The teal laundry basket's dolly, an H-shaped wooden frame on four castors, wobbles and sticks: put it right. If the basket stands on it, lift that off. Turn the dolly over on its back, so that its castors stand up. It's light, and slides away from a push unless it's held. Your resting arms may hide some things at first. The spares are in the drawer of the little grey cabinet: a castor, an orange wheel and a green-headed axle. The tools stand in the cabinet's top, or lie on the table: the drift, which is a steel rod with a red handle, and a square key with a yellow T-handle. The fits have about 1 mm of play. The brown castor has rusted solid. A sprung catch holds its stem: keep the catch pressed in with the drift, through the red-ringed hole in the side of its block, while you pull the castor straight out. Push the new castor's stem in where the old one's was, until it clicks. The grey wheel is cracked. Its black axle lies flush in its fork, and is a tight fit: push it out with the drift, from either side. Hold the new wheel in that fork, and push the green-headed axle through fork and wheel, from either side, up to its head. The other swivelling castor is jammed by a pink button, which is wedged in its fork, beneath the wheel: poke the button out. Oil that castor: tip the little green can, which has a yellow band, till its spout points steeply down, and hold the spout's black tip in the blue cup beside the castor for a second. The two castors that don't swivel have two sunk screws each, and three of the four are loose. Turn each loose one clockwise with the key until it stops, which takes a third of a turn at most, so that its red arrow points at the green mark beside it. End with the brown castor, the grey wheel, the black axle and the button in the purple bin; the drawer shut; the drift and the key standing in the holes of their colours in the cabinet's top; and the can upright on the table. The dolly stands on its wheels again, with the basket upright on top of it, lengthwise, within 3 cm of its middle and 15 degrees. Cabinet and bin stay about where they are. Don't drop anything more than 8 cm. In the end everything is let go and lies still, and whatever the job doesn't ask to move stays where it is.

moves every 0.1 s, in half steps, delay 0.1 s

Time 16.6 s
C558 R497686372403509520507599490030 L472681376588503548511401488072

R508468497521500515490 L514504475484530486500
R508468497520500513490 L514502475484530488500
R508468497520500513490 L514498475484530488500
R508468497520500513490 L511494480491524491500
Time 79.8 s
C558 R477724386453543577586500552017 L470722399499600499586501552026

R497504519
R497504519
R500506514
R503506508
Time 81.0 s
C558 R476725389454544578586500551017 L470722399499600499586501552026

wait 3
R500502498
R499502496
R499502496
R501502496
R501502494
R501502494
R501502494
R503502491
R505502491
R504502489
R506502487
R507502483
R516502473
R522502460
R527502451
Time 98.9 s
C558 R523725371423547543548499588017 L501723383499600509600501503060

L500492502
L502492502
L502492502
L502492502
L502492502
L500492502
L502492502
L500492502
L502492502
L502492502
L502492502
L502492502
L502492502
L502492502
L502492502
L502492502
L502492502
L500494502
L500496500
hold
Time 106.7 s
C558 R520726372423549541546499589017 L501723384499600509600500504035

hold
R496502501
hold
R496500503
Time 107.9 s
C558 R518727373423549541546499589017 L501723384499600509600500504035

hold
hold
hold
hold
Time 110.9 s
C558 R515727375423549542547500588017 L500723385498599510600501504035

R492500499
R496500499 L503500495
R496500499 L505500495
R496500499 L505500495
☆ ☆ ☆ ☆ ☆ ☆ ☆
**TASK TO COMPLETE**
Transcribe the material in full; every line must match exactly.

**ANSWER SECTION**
The teal laundry basket's dolly, an H-shaped wooden frame on four castors, wobbles and sticks: put it right. If the basket stands on it, lift that off. Turn the dolly over on its back, so that its castors stand up. It's light, and slides away from a push unless it's held. Your resting arms may hide some things at first. The spares are in the drawer of the little grey cabinet: a castor, an orange wheel and a green-headed axle. The tools stand in the cabinet's top, or lie on the table: the drift, which is a steel rod with a red handle, and a square key with a yellow T-handle. The fits have about 1 mm of play. The brown castor has rusted solid. A sprung catch holds its stem: keep the catch pressed in with the drift, through the red-ringed hole in the side of its block, while you pull the castor straight out. Push the new castor's stem in where the old one's was, until it clicks. The grey wheel is cracked. Its black axle lies flush in its fork, and is a tight fit: push it out with the drift, from either side. Hold the new wheel in that fork, and push the green-headed axle through fork and wheel, from either side, up to its head. The other swivelling castor is jammed by a pink button, which is wedged in its fork, beneath the wheel: poke the button out. Oil that castor: tip the little green can, which has a yellow band, till its spout points steeply down, and hold the spout's black tip in the blue cup beside the castor for a second. The two castors that don't swivel have two sunk screws each, and three of the four are loose. Turn each loose one clockwise with the key until it stops, which takes a third of a turn at most, so that its red arrow points at the green mark beside it. End with the brown castor, the grey wheel, the black axle and the button in the purple bin; the drawer shut; the drift and the key standing in the holes of their colours in the cabinet's top; and the can upright on the table. The dolly stands on its wheels again, with the basket upright on top of it, lengthwise, within 3 cm of its middle and 15 degrees. Cabinet and bin stay about where they are. Don't drop anything more than 8 cm. In the end everything is let go and lies still, and whatever the job doesn't ask to move stays where it is.

moves every 0.1 s, in half steps, delay 0.1 s

Time 16.6 s
C558 R497686372403509520507599490030 L472681376588503548511401488072

R508468497521500515490 L514504475484530486500
R508468497520500513490 L514502475484530488500
R508468497520500513490 L514498475484530488500
R508468497520500513490 L511494480491524491500
Time 79.8 s
C558 R477724386453543577586500552017 L470722399499600499586501552026

R497504519
R497504519
R500506514
R503506508
Time 81.0 s
C558 R476725389454544578586500551017 L470722399499600499586501552026

wait 3
R500502498
R499502496
R499502496
R501502496
R501502494
R501502494
R501502494
R503502491
R505502491
R504502489
R506502487
R507502483
R516502473
R522502460
R527502451
Time 98.9 s
C558 R523725371423547543548499588017 L501723383499600509600501503060

L500492502
L502492502
L502492502
L502492502
L502492502
L500492502
L502492502
L500492502
L502492502
L502492502
L502492502
L502492502
L502492502
L502492502
L502492502
L502492502
L502492502
L500494502
L500496500
hold
Time 106.7 s
C558 R520726372423549541546499589017 L501723384499600509600500504035

hold
R496502501
hold
R496500503
Time 107.9 s
C558 R518727373423549541546499589017 L501723384499600509600500504035

hold
hold
hold
hold
Time 110.9 s
C558 R515727375423549542547500588017 L500723385498599510600501504035

R492500499
R496500499 L503500495
R496500499 L505500495
R496500499 L505500495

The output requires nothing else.